I have homo friends... I've kissed them, but kissing doesn't mean anything to me. What matters is the person I'm kissing. Back in Michigan I greet all my friends with a hug and quick peck.
"im bi, but i have a preferance for the females..." "really?" "yes." "i know a lesbian. you should totally hook up." "no" "why?" i might do that too.
It has never happened to me. BUT I've known ppl who has happened to. I think it's ignorance more than any other thing. They have an image of a gay person and as they don't know many gay ppl as well.... This also helps for the "I know a gay guy, you should hook up" thing.
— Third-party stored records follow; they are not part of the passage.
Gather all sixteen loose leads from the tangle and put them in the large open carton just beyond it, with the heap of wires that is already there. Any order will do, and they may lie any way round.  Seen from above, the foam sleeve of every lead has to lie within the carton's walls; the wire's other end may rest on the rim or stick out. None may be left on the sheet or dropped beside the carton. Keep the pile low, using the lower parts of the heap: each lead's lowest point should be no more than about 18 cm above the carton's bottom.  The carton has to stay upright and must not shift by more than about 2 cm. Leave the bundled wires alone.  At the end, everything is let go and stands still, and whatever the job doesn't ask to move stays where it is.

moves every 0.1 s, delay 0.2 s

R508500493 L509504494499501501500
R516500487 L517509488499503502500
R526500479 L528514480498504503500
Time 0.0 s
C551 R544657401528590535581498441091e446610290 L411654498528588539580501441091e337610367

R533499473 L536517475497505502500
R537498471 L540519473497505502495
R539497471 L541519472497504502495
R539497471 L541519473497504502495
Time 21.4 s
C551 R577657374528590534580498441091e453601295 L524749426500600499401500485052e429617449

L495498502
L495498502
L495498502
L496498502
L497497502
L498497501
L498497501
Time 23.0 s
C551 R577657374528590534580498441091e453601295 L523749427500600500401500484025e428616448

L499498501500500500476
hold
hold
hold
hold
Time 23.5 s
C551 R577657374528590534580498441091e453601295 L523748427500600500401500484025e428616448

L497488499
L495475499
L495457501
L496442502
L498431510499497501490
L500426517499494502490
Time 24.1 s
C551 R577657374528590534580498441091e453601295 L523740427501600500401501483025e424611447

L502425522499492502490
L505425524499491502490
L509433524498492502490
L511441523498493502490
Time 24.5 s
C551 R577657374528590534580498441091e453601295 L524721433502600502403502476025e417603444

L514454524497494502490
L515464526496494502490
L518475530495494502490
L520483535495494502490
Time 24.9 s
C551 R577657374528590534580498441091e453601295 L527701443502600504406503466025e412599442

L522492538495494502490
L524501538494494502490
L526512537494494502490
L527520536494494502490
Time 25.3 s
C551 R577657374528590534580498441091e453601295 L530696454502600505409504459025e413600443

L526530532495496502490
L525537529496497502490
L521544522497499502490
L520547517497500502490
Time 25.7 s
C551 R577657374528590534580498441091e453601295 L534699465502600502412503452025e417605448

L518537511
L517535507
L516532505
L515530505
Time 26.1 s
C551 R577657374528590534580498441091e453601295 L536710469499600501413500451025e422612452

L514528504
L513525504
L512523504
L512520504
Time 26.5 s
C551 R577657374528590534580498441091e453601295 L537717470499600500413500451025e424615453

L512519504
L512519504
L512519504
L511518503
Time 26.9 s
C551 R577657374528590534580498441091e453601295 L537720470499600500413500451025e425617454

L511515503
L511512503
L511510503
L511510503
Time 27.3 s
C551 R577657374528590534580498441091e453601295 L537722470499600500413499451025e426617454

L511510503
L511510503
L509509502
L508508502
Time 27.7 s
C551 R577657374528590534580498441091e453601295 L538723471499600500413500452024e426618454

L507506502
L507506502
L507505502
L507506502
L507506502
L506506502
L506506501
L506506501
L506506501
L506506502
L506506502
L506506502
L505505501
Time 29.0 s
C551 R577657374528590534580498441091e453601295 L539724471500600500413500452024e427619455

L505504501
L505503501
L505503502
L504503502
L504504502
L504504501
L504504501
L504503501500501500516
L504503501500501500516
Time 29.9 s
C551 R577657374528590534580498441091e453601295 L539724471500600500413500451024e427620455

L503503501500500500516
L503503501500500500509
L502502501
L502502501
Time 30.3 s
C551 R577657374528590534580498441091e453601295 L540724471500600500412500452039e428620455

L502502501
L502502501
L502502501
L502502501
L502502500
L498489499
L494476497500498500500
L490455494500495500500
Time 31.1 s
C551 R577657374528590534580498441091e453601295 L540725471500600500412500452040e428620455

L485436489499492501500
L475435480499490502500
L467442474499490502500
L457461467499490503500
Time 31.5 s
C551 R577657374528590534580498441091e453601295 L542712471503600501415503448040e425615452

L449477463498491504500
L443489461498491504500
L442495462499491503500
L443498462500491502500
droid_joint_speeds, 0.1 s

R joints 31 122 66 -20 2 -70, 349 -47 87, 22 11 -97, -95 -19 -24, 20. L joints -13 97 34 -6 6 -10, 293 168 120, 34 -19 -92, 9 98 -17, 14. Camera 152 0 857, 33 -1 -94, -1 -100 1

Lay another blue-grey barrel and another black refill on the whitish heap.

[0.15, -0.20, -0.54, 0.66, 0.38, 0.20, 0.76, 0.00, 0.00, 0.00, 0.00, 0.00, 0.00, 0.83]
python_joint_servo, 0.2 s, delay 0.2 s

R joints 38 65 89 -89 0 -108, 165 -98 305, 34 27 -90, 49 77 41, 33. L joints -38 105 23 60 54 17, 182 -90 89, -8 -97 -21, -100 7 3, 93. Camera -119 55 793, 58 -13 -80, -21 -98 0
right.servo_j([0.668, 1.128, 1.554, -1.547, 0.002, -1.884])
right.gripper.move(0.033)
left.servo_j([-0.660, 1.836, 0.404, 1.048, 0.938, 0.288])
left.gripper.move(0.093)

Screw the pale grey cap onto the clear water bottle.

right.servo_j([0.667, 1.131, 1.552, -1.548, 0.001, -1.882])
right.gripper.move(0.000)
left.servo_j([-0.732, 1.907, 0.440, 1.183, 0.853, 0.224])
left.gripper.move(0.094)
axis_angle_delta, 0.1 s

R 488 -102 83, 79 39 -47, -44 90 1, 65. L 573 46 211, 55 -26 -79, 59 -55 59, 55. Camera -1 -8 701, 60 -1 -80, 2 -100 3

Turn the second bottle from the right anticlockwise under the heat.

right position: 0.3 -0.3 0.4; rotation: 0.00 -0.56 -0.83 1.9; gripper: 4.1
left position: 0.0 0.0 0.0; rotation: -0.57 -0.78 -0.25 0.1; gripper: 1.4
My best friend is Chinese and she once had someone say "I know a Chinese girl, do you know her?" She replied "Oh hey, I know this American girl, do you know her?"
^haha, that reminds me of Calpernia Addams' "Things not to ask a Transsexual" video EDIT: here it is [youtube]http://www.youtube.com/watch?v=BOjeZnjKlp0[/youtube]
I can't see another gay guy out of school without there being rumours being spread that we're dating the next day. Tis pathetic - can't believe so many people care that much about my life to talk about it so much. :/
http://www.youtube.com/user/tyleroakley?blend=1&ob=4#p/c/61488594D1D09C18/67/BjTedL6HWsQ This video is the gay version of that exact convo. LOL it's so funny
yeah me and a gay guy I'm friends with are just friends, good friends, and apparantly (or at least according to some "friends") we've been together since 2002 and have done everything together that you can think of. yes all of it.
ZOMG!! Thread Necromancy!! BACK ZOMBIE THREAD, BACKKK!!!~!~! The power of rainbows compels you! the power of rainbows compels you!!!!!!!! Anyways. I have a few Gay guy friends... and no-one really seems to think it too extraordinary that I am not dating them. True, I'm not particularly close - but eh. I have some Bi guy friends and it seems to be even less of a problem, though they both date girls regularly.
i know a few gay people irl, dont have any real friends tho irl. lgbt friends that is...then again not many of other.
Yeah, there are stupid people like that. My best friend is gay. Everyone at me school thinks we're dating. But we're completely incompatible.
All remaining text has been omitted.